Under her watch as a commissioner in the Ministry of Education in the State, students and teachers have won many laurels all attributed to her leadership. These include;

- Students of Regina Pacies Secondary School Onitsha, who represented Nigeria and Africa at the World Technovation Challenge in the Silicon Valley in San Francisco, and won the Gold Medal in the contest (August 2018)
- Students Advancement Global Entrepreneurship (SAGE) competition
- 2019 President’s Teachers and Schools Awards for Excellence in Education organized by the Federal Government through the Federal Ministry of Education
- bronze medal in Tunisia at the African Science and Technology competition (IFES)
- 1st, 2nd, 3rd and 4th positions in National Essay competition
- Science Teachers Association of Nigeria (STAN) Project competition

== Family ==
Omenugha is married to Dr. Michael Omenugha, a private medical practitioner from Umuru Ebenesi, Nnobi. They have six children.

== Publications ==

- Prof Kate Omenugha has more than sixty (60) publications published locally and internationally as book chapters, journal articles, conference papers, solicited papers, technical reports, books and monographs including;
- Kate Azuka Omenugha - Education for Sustainable Development, Education for Employment (E4E), Chief Willie Obiano, Value based education, Anambra State
- Omenugha, Kate & Uzuegbunam, Chikezie & Omenugha, Nelson. (2014). Good Governance and Media Ownership In Nigeria: Dilemmatic Practices, Stoic Challenges. Global Media Journal African Edition. 7. 10.5789/7-2-133.
- Ngugi, Muiru & Fayoyin, & Azuka, Omenugha. (2018). New Media and African Society.
- Omenugha, Kate & Uzuegbunam, Chikezie & Ndolo, Ike. (2016). Celebrity culture, media and the Nigerian youth: negotiating cultural identities in a globalised world. Critical Arts. 30. 200-216. 10.1080/02560046.2016.1187791.
- Omenugha, Kate., Omenugha Nelson, Obinna & Duru Henry Chigozie (2019) The Audience’s Cognitive Attitude to Nollywood Films’ Representation of Pre-Colonial South-East Nigeria.
- Omenugha, Kate & Uzuegbunam, Chikezie. (2012). Media, Government and Good governance in Nigeria: arch foes or potential allies?
- Pratt, Cornelius & Omenugha, Kate. (2014). “My God is Not Your God”: Applying Relationship Management Theory to Managing Ethnoreligious Crises in Sub-Saharan Africa. International Journal of Strategic Communication. 8. 100-125. 10.1080/1553118X.2014.882338.
- Omenugha, Kate & Uzuegbunam, Chikezie. (2015).
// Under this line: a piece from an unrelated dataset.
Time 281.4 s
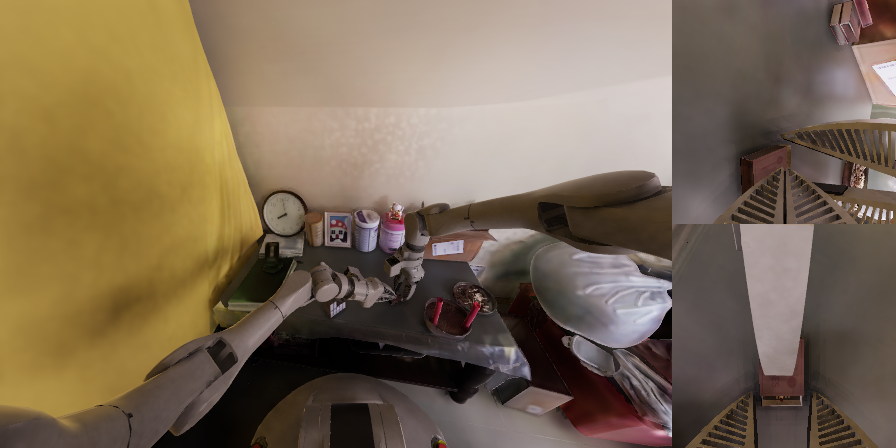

Exploring the ethical challenge of media ownership: Is Nigerian media’s role in good governance possible? Journal of Applied Journalism & Media Studies. 4. 397-415. 10.1386/ajms.4.3.397_1.
- Kate Azuka Omenugha, Chikezie Emmanuel Uzuegbunam & Ike S. Ndolo (2016) Celebrity culture, media and the Nigerian youth: negotiating cultural identities in a globalised world, Critical Arts, 30:2, 200-216, DOI: 10.1080/02560046.2016.1187791
- Kate Azuka Omenugha; Majority Oji (2008). News commercialization, ethics and objectivity in journalism practice in Nigeria: strange bedfellows?